Objective: Intraperitoneal interferon-alpha (IP-IFNalpha) has shown some benefit in the treatment of patients with ovarian cancer. Our goal was to evaluate the use of low-dose IP-IFNalpha for the palliative control of ascites in non-ovarian gynecologic malignancies, including primary peritoneal and uterine papillary serous carcinomas.
Methods: Fifteen patients with non-ovarian gynecologic malignancies received one or two doses of 10 MU (10 x 10(6) U/m(2)) of IP-IFNalpha via single-use drum catheter for the symptomatic control of ascites. The median age for this patient group was 61 years (range 40-84). Histopathologic diagnoses were confirmed on all patients. Eleven of 15 (73%) patients had uterine cancers. Four of 15 (27%) patients had papillary serous primary peritoneal carcinomas. Thirteen of 15 (87%) patients had Stage III disease or more. All patients had been heavily pretreated with chemotherapy and all had progressive disease.
Results: Specific parameters used to evaluate IP-IFNalpha were (1) median survival; (2) number of days to recurrent ascites; (3) number of subsequent paracenteses required for symptomatic relief; and (4) symptomatology and side effects. Median overall survival was 3 months (range 0.5-13). Seven of 15 (47%) patients survived >3 months. Twelve of 15 (80%) patients had recurrent ascites within 30 days of treatment. However, 3/15 (20%) patients had a prolonged, >30-day period, without symptomatic ascites. One patient (6%) had a 270-day response with no ascites. Toxicity was minimal from IP-IFNalpha infusion. The most common side effect was fever in 6/15 (40%) patients.
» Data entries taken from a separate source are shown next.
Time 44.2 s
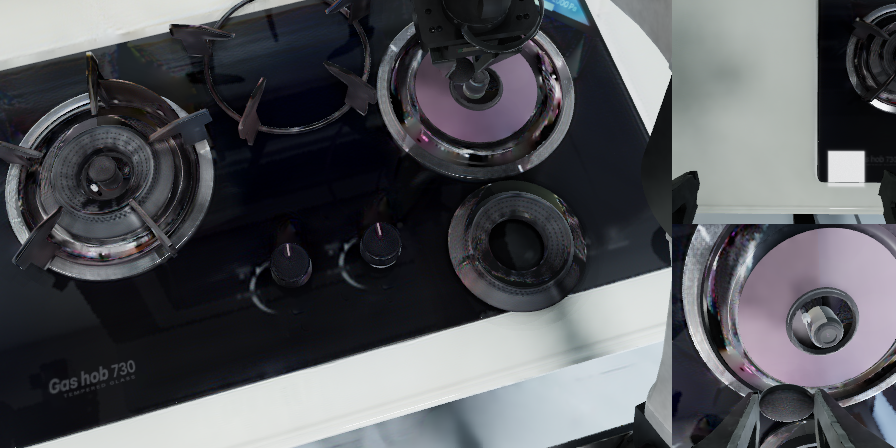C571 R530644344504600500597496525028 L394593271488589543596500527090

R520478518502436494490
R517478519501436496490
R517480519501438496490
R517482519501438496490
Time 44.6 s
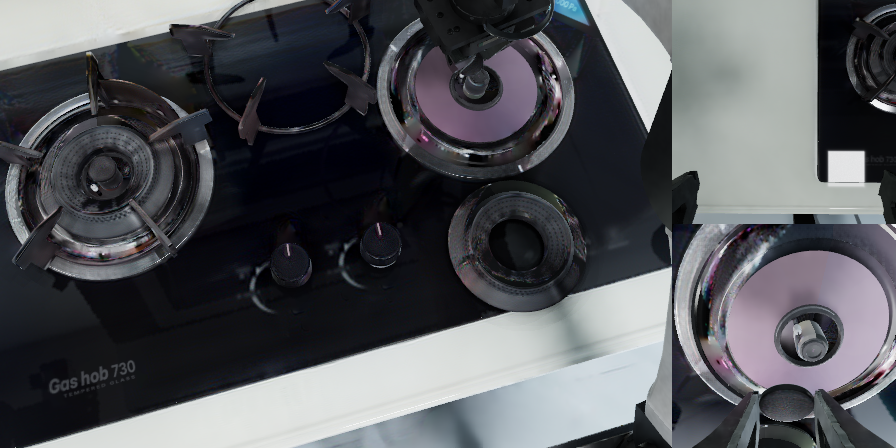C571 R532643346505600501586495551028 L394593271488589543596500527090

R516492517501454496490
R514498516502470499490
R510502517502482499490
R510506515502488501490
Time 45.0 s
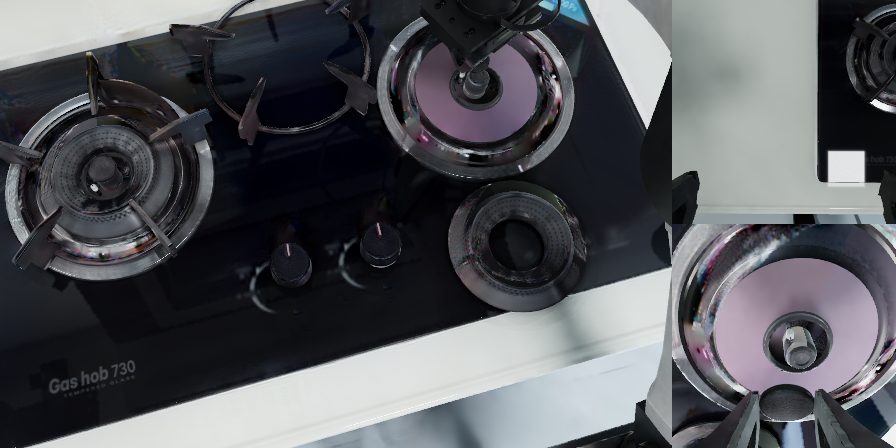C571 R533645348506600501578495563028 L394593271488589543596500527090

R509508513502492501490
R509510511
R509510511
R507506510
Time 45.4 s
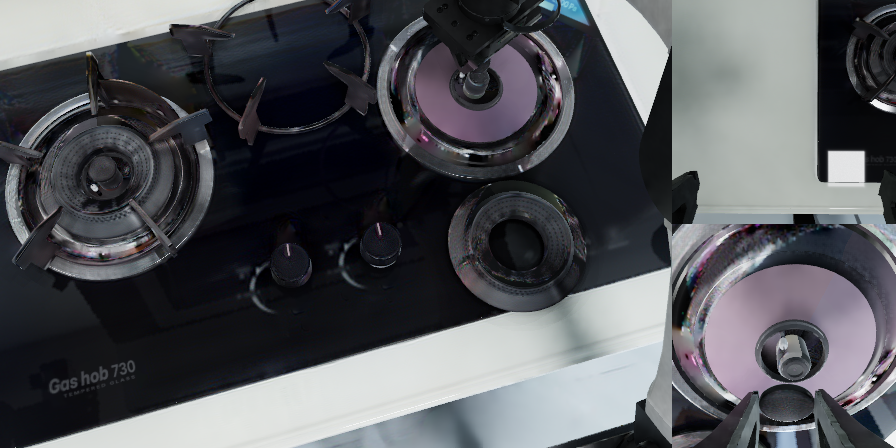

Conclusion: IP-IFNalpha was well tolerated and may have some benefit in a subset of patients. Although 80% of patients had recurrent ascites within 30 days, 20% had a prolonged, >30-day response. Further study is warranted to determine the role of immune modulators, such as IP-IFNalpha, in the palliative management of patients with non-ovarian gynecologic malignancies that cause ascites.